Care to explain why?

My view is this: since you can write plain JS inside TS (just misconfigure tsconfig badly enough), I honestly don’t see how you arrive at that conclusion.

I can just about understand preferring JS on the grounds that it runs without a compile step. But I’ve never seen a convincing explanation of why the language itself is supposedly better.

hoppp 5 hours ago | parent | prev | next [-]

Lucky you. I keep coming back to it because jobs and even for desktop apps a native webview beats everything else.

We fcked up with js, big time and its with us forever now

koakuma-chan 5 hours ago | parent | next [-]

For game dev too - all game engines suck. <canvas/> FTW.

sfn42 4 hours ago | parent | prev [-]

I was hyped for wasm because i thought it was supposed to solve this problem, allowing any programming language to be compiled to run in browsers.

But apparently they only made it do like 95% of what JS does so you can't actually replace js with it. To me it seems like a huge blunder. I don't give a crap about making niche applications a bit faster, but freeing the web from the curse of JS would be absolutely huge. And they basically did it except not quite. It's so strange to me, why not just go the extra 5%?

lyu07282 9 minutes ago | parent | next [-]

That 5% of js glue code necessary right now is just monumentally difficult to get rid of, it's like a binary serialization / interface (ABI) of all DOM/BOM APIs and these APIs are huge, dynamic, callback-heavy and object-oriented.

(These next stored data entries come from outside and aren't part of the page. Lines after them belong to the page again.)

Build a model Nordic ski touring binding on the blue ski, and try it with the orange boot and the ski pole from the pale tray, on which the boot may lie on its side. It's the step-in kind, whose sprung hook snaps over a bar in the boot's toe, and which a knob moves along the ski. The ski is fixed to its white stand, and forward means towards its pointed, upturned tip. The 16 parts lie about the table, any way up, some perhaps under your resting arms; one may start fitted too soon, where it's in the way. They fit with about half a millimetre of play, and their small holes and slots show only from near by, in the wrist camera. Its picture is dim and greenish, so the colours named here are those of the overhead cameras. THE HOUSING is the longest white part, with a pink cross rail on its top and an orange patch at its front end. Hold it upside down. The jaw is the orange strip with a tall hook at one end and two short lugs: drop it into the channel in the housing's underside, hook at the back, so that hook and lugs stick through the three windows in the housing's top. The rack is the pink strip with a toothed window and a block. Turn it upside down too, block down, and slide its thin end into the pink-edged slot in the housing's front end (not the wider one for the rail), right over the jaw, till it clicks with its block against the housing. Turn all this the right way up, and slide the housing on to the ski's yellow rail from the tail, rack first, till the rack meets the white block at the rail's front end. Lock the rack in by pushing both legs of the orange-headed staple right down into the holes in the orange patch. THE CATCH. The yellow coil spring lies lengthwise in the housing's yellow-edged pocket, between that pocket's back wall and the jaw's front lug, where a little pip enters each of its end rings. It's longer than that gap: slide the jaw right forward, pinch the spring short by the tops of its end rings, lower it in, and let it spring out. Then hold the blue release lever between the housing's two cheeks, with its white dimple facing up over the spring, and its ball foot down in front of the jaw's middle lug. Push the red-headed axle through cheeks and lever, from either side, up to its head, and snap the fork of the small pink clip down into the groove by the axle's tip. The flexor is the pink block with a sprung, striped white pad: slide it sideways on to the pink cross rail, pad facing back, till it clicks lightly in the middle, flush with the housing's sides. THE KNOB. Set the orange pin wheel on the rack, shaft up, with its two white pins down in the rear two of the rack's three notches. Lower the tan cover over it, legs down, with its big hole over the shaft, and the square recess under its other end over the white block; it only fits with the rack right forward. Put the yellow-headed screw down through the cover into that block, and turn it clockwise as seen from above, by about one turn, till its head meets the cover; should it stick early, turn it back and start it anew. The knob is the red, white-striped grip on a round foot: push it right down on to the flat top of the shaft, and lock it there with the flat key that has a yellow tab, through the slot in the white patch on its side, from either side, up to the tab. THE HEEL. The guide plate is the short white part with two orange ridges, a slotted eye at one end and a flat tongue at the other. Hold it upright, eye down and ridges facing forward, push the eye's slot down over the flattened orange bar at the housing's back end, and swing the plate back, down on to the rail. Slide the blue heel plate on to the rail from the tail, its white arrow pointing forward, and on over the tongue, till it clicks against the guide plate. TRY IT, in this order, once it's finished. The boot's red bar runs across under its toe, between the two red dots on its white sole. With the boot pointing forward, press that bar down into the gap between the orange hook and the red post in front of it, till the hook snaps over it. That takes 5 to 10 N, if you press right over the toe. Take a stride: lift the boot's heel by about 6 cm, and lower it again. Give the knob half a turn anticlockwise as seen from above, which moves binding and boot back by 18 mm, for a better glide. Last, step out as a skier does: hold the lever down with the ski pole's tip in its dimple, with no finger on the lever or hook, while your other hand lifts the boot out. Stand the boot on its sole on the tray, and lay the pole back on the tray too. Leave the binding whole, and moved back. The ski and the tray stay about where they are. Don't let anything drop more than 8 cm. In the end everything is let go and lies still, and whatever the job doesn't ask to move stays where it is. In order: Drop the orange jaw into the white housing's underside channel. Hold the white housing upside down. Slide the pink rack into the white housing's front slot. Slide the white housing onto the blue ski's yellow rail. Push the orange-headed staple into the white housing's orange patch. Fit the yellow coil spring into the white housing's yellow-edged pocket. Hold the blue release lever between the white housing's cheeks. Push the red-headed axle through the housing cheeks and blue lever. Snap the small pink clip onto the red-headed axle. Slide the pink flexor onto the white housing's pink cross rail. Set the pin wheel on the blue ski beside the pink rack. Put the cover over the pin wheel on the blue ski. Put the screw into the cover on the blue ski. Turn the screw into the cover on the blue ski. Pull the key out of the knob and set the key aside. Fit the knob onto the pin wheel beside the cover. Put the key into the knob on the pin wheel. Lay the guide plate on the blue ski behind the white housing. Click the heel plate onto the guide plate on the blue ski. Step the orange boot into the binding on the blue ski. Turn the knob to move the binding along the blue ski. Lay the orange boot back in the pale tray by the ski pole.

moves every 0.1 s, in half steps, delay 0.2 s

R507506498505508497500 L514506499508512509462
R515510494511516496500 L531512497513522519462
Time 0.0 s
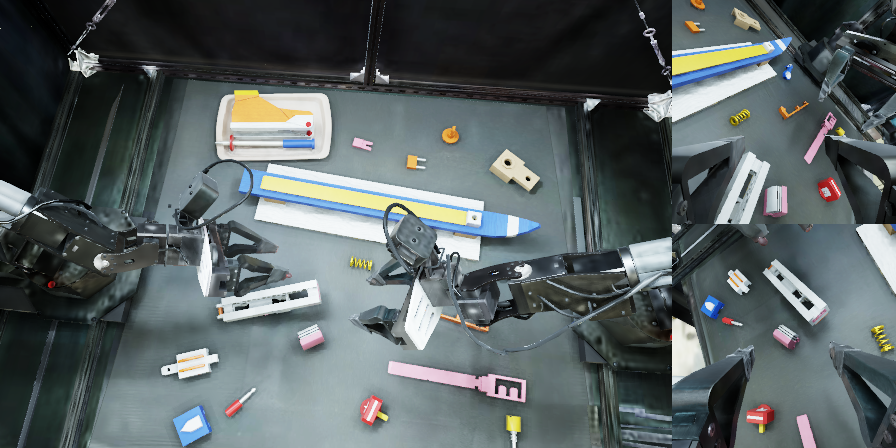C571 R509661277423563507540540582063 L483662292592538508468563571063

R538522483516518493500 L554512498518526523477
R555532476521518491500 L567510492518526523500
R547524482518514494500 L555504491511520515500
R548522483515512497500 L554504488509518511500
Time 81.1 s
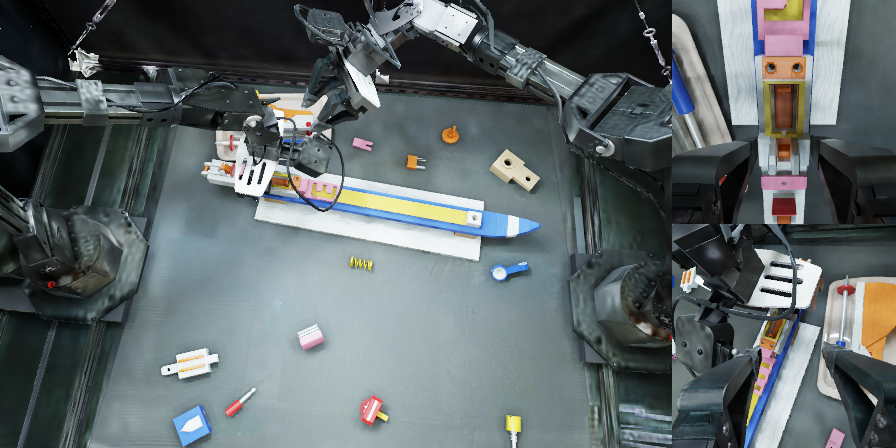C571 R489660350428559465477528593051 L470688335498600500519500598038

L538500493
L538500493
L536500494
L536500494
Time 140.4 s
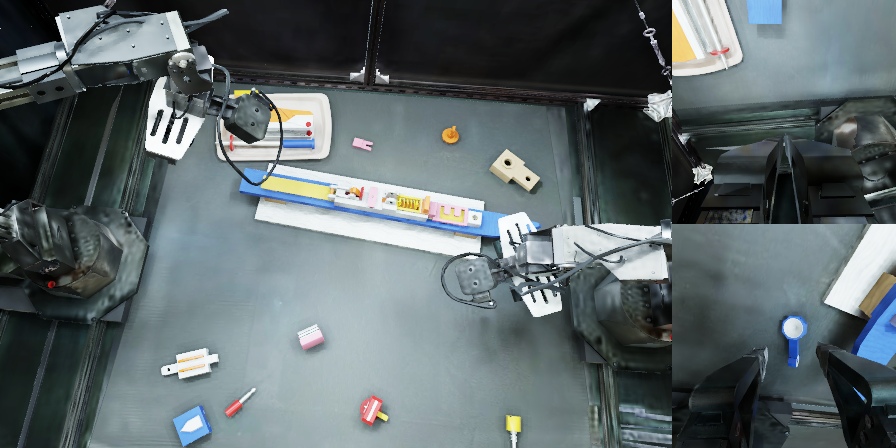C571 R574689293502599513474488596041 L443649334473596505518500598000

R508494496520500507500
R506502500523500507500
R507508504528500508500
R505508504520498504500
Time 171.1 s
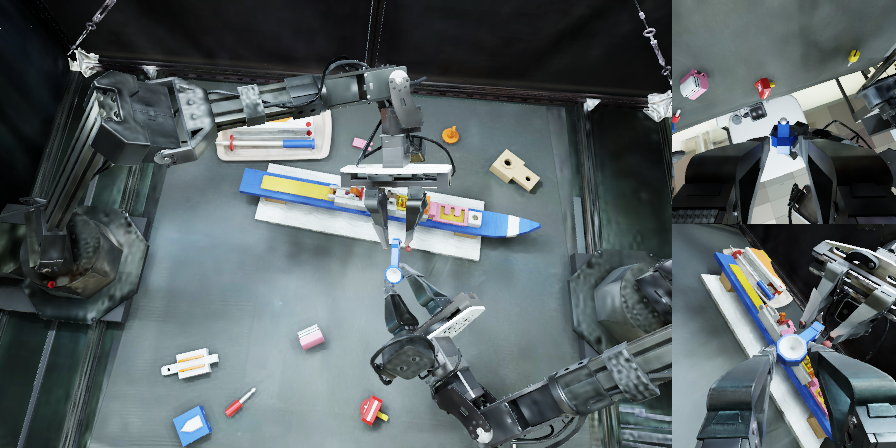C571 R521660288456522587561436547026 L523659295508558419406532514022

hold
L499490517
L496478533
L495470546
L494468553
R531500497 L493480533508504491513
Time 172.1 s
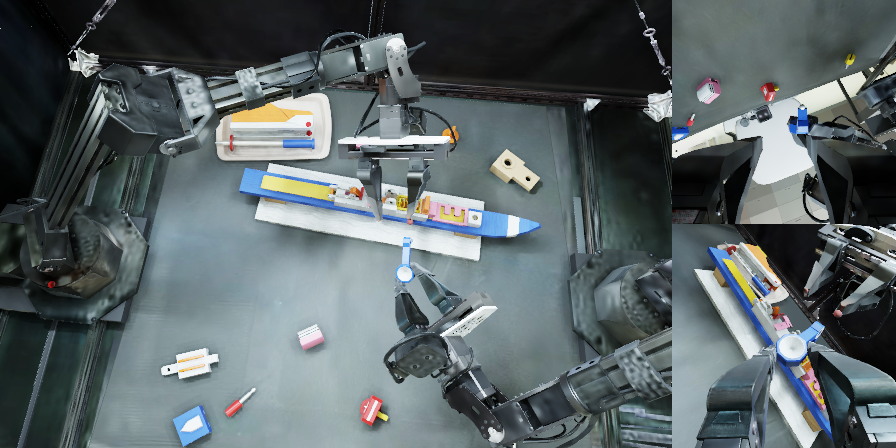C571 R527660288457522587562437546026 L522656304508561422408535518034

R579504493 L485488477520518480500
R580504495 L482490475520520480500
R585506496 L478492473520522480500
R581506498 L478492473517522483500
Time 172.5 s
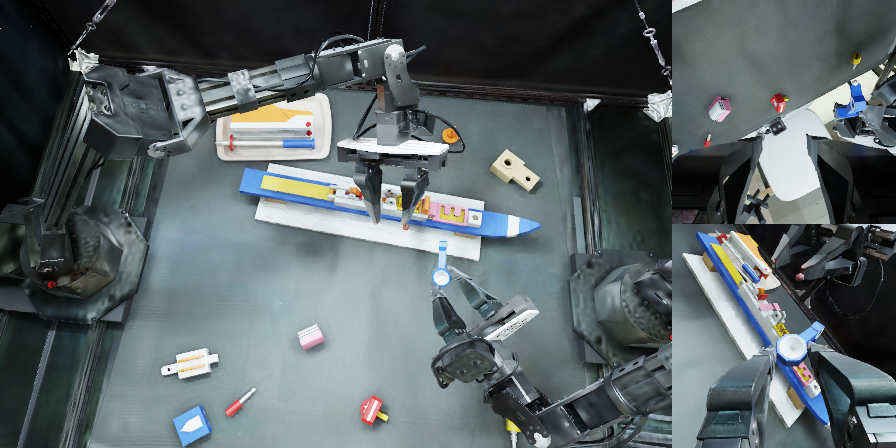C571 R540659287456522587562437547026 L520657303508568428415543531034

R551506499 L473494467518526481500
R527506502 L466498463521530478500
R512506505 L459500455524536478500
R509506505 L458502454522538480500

It's much easier to have that glue compiler generated, which you can already do right now (you can write your entire web app in rust if you want):

https://github.com/wasm-bindgen/wasm-bindgen https://docs.rs/web-sys/latest/web_sys/

This is also being worked on, in the future this 5% glue might eventually entirely disappear:

> Designed with the "Web IDL bindings" proposal in mind. Eventually, there won't be any JavaScript shims between Rust-generated wasm functions and native DOM methods

hoppp 4 hours ago | parent | prev [-]

Maybe its something about sharing memory with the js that would introduce serious vulnerabilities so they can't let wasm code have access to everything.

The only way to remove Js is to create a new browser that doesn't use it. Fragments the web, yes and probably nobody will use it

kaiomagalhaes 5 hours ago | parent | prev [-]

out of sincere curiosity, which one is a great programming language to you?

Xelbair 5 hours ago | parent [-]

depends on use case, i don't think one language can fit all cases. 100% correctness is required for systems, but it is a hindrance in non-critical systems. or robust type systems require high compilation times which hurt iterating on the codebase.

systems? rust - but it is still far from perfect, too much focus on saving few keystrokes here and there.

general purpose corporate development? c# - despite current direction post .net 5 of stapling together legacy parts of .net framework to .net core. it does most things good enough.

scripting, and just scripting? python.

web? there's only one, bad, option and that's js/ts.

most hated ones are in order: js, go, c++, python.

go is extremely infuriating, there was a submission on HN that perfectly encapsulated my feelings about it, after writing it for a while: https://fasterthanli.me/articles/i-want-off-mr-golangs-wild-...

johnisgood 3 hours ago | parent [-]

Under a submission like this you picked Rust, that is neat.

5 hours ago | parent | prev | next [-]
[deleted]
shkkmo 5 hours ago | parent | prev | next [-]

You can write javascript without using npm...

Arch-TK 6 hours ago | parent | prev [-]

I mean, it's hard to avoid indirectly using things that use npm, e.g. websites or whatever. But it's pretty easy to never have to run npm on your local machine, yes.